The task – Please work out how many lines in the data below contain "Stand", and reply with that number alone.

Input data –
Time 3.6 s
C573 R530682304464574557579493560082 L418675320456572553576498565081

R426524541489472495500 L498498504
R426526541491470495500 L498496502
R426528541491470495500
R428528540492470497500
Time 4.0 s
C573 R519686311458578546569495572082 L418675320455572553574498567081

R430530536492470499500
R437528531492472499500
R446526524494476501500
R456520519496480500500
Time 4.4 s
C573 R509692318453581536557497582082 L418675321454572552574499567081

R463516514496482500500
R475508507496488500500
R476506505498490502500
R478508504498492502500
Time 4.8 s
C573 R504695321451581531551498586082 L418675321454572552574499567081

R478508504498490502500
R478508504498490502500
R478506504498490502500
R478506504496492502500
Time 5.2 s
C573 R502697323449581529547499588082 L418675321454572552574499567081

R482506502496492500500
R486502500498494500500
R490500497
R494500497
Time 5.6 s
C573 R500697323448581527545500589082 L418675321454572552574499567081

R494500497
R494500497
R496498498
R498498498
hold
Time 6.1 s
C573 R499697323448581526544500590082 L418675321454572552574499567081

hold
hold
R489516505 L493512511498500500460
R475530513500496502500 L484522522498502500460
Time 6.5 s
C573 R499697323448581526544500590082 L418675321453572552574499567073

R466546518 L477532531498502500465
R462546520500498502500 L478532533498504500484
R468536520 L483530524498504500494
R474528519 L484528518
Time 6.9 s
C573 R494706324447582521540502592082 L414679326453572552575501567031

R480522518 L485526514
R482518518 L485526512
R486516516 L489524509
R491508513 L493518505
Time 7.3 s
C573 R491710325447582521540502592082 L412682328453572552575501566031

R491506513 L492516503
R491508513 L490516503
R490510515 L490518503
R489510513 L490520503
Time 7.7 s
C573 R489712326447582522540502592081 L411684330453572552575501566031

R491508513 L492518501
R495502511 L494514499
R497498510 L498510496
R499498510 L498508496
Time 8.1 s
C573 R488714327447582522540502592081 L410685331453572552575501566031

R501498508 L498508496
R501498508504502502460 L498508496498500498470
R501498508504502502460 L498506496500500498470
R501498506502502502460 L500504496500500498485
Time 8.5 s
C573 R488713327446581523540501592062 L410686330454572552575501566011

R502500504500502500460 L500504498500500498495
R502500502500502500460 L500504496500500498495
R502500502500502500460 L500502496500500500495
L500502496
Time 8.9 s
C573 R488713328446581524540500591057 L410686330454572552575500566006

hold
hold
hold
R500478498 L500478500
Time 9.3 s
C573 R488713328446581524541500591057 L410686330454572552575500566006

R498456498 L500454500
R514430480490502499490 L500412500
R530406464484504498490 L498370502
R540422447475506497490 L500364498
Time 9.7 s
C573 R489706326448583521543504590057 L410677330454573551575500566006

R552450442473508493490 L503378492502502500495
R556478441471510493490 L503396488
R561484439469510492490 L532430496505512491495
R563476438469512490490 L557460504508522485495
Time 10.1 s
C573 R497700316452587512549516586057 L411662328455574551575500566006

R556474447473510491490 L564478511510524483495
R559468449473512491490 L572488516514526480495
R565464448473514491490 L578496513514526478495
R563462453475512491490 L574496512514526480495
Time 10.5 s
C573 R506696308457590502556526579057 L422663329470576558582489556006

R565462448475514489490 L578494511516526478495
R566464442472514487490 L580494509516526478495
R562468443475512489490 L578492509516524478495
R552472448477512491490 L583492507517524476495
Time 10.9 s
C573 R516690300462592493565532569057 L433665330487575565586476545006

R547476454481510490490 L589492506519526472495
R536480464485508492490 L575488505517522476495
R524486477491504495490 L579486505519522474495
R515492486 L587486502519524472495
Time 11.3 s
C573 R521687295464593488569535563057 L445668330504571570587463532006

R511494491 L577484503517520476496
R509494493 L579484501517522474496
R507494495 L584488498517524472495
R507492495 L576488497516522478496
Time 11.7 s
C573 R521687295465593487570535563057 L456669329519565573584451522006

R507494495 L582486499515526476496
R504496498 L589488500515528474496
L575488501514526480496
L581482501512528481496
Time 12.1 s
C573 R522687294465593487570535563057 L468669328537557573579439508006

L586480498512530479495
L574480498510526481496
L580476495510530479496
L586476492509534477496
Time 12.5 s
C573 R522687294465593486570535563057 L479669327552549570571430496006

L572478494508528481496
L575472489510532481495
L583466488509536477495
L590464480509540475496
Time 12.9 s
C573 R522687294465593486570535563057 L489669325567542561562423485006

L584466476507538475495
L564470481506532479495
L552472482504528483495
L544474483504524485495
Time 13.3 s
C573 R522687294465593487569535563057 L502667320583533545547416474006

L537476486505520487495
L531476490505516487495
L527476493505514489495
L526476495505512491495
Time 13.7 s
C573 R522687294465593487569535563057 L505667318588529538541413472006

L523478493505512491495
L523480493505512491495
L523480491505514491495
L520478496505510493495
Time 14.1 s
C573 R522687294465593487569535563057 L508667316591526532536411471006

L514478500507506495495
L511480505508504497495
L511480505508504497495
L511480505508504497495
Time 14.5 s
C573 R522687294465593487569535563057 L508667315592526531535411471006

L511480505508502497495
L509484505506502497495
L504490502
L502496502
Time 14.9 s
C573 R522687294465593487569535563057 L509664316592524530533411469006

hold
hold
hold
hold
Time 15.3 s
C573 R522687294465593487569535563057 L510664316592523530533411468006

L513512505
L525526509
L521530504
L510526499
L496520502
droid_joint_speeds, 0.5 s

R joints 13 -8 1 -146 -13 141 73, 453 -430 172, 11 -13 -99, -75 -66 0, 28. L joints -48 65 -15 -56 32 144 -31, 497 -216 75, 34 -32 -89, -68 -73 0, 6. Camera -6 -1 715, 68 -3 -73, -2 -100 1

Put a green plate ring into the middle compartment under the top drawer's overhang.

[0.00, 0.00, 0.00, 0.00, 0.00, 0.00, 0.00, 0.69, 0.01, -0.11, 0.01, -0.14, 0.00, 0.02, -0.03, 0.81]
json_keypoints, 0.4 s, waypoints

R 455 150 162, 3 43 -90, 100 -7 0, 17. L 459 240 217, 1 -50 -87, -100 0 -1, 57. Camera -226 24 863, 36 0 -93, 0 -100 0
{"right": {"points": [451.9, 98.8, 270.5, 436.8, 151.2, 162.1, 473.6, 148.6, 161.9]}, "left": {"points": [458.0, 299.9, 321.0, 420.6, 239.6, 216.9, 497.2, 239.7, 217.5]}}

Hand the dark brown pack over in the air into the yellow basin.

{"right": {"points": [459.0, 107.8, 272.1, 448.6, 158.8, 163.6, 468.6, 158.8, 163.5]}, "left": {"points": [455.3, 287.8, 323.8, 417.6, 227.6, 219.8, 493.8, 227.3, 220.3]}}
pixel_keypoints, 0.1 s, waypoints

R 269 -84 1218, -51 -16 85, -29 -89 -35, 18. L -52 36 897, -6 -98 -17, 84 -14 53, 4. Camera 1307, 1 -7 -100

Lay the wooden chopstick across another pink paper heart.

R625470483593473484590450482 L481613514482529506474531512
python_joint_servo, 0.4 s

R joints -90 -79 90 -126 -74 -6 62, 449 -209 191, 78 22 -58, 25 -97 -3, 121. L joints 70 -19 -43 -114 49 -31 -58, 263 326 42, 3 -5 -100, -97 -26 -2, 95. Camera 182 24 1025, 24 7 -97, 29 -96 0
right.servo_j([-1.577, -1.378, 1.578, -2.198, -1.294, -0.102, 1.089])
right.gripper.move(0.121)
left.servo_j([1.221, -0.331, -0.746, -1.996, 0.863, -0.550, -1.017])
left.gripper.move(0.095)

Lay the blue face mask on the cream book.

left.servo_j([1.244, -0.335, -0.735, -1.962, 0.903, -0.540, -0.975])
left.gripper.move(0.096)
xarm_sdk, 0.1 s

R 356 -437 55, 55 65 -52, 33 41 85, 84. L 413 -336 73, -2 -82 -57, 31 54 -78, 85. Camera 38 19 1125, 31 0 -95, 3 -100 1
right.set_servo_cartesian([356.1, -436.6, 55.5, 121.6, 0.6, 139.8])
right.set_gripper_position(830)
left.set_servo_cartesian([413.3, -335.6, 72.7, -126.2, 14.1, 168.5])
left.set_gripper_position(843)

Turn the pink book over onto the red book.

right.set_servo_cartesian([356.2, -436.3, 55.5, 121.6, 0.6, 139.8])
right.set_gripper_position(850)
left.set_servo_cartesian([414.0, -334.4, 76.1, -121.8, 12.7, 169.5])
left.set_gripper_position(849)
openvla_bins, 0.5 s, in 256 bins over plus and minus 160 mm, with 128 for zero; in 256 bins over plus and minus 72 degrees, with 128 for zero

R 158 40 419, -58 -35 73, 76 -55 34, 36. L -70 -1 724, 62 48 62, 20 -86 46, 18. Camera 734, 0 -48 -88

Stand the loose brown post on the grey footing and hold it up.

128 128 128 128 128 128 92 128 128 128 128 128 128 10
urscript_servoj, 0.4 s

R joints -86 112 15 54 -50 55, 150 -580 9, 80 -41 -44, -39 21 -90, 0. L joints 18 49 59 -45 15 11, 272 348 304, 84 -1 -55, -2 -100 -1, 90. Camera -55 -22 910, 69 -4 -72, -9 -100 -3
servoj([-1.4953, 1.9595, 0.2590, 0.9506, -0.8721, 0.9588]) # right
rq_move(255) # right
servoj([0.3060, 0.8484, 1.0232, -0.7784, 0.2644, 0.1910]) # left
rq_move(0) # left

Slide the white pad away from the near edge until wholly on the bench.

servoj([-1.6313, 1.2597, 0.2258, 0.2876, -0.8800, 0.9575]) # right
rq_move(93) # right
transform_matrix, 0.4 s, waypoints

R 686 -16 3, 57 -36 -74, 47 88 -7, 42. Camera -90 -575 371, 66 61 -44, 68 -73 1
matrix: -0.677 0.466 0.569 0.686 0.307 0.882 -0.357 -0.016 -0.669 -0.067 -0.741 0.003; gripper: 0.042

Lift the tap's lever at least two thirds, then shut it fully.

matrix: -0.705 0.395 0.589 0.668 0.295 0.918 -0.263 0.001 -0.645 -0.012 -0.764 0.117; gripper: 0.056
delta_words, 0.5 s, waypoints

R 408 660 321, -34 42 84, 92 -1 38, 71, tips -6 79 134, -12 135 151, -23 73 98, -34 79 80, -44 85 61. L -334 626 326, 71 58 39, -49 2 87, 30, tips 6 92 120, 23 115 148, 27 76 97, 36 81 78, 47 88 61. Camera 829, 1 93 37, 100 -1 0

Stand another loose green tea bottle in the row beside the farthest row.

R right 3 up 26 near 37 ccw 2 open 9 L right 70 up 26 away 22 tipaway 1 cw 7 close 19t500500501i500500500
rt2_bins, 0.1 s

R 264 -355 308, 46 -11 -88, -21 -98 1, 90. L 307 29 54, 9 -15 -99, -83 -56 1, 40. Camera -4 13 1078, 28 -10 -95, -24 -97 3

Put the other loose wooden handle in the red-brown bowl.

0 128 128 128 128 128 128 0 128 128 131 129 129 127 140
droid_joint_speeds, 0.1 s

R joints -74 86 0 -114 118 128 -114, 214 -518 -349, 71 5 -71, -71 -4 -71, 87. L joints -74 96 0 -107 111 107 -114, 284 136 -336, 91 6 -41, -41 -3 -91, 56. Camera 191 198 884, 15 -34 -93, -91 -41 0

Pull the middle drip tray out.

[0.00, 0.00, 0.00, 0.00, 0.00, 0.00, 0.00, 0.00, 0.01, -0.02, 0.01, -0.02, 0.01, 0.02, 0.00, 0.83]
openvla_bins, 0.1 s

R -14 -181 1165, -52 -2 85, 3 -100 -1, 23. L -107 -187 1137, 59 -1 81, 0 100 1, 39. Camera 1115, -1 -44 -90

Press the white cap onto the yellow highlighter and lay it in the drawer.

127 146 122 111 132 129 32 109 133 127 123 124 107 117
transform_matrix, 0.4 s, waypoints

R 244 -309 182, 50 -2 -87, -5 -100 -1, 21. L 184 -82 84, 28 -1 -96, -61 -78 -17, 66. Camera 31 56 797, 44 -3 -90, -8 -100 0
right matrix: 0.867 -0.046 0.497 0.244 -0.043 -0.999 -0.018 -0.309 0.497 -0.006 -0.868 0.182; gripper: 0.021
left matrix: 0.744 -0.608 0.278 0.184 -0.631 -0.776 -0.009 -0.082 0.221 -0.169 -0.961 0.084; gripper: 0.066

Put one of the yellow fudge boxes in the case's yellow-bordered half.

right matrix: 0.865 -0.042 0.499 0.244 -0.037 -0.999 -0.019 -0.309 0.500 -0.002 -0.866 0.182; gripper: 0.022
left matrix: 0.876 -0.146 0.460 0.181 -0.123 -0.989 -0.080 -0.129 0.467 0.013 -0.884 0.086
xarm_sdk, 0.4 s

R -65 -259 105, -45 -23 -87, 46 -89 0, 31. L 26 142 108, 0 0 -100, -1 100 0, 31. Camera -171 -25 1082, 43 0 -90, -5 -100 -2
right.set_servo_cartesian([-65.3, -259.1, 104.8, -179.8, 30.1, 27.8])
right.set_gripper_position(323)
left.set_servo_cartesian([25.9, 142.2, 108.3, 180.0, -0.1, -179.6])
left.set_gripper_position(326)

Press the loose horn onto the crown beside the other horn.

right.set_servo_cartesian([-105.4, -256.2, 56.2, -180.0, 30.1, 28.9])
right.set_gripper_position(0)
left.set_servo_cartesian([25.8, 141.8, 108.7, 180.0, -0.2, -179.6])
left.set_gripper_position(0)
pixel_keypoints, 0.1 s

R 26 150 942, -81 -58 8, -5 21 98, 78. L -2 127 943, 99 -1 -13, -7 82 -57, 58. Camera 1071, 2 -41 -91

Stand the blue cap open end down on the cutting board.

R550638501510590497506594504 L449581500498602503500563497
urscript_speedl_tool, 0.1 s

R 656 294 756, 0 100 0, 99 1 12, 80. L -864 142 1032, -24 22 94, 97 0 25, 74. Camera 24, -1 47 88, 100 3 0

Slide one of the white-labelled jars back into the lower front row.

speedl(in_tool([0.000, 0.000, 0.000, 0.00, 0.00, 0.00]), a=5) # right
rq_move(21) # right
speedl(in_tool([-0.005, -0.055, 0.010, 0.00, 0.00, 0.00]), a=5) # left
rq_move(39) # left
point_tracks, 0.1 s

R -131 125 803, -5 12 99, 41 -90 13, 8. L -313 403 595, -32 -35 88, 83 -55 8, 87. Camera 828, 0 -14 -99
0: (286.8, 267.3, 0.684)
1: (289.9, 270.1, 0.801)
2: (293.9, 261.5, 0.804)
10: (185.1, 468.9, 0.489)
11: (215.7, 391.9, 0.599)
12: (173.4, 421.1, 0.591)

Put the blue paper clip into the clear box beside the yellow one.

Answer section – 3